1) Core task families in healthcare ML

Healthcare ML spans multiple task types, often with different failure modes and evaluation pitfalls.

1.1 Medical imaging (radiology, pathology, ophthalmology, ultrasound)

Classification
Examples:
- Diabetic retinopathy grading from fundus photos.
- Pneumonia detection from chest radiographs.

Detection / localization
Examples:
- Pulmonary nodules in CT.
- Polyps in colonoscopy video.

Segmentation
Examples:
- Tumor segmentation in MRI.
- Organ segmentation for radiotherapy planning.

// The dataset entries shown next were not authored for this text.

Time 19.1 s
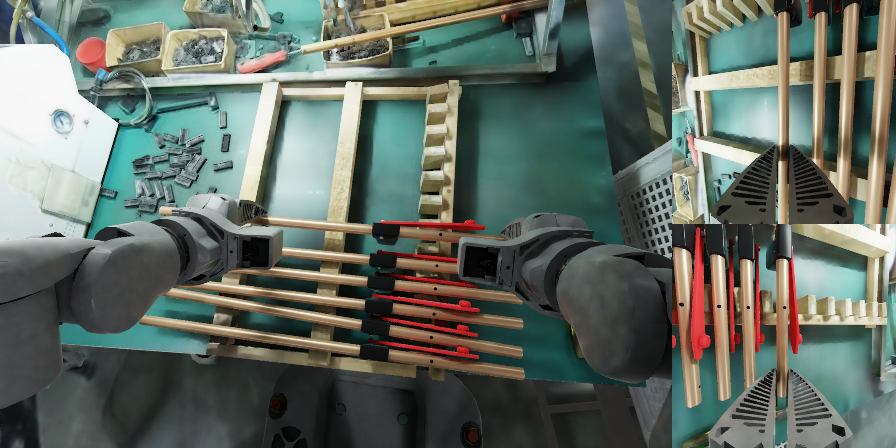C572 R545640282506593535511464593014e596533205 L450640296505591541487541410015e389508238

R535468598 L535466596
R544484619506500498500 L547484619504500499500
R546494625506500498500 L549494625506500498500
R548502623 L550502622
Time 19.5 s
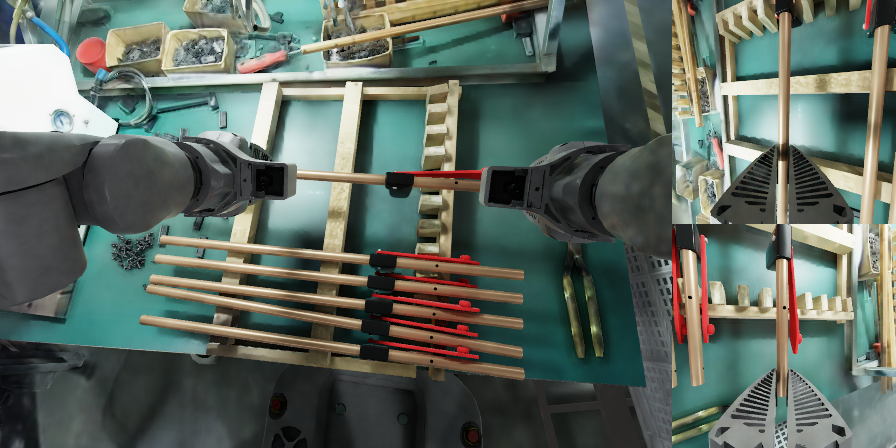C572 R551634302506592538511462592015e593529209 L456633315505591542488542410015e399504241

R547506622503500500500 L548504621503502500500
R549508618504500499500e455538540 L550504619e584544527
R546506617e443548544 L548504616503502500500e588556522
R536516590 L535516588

A classic reference for imaging deep learning is Litjens et al. (2017) [1]. For modern AI tools and platforms, see resources like multimodal AI platforms and neural network systems.

1.2 EHR/tabular + time series (ICU monitors, vitals, labs, medications)

Risk prediction
Examples:
- 30-day readmission.
- In-hospital mortality.
- Deterioration or need for ventilation.

Early warning systems
Example:
- Sepsis alerts (contentious, and often affected by label definition and dataset shift).

Harutyunyan et al. (2019) released benchmark tasks for ICU prediction from MIMIC-III data [2]. For API access to similar models, HuggingFace APIs provide accessible endpoints.

1.3 Clinical NLP (notes, discharge summaries, radiology reports)

Phenotyping and cohort discovery (e.g., identify diabetes complications from notes)
Information extraction (medications, diagnoses, symptoms)
Summarization (risk: factuality errors)
Clinical decision support (CDS) (requires careful validation and governance)

A classic dataset for clinical NLP is MIMIC-III (with notes) [3]. Modern conversational AI platforms like ChatAI and DeepSeek are advancing clinical language understanding.

1.4 Omics + genomics

Variant interpretation
Polygenic risk scores / prediction
Drug response prediction

For genomics analysis, Genomics AI provides tools for variant interpretation and polygenic risk scores.

1.5 Operational / systems / public health

Scheduling and capacity forecasting
Outbreak forecasting
Resource allocation

For electronic systems integration, Electronic Systems AI provides healthcare-specific solutions.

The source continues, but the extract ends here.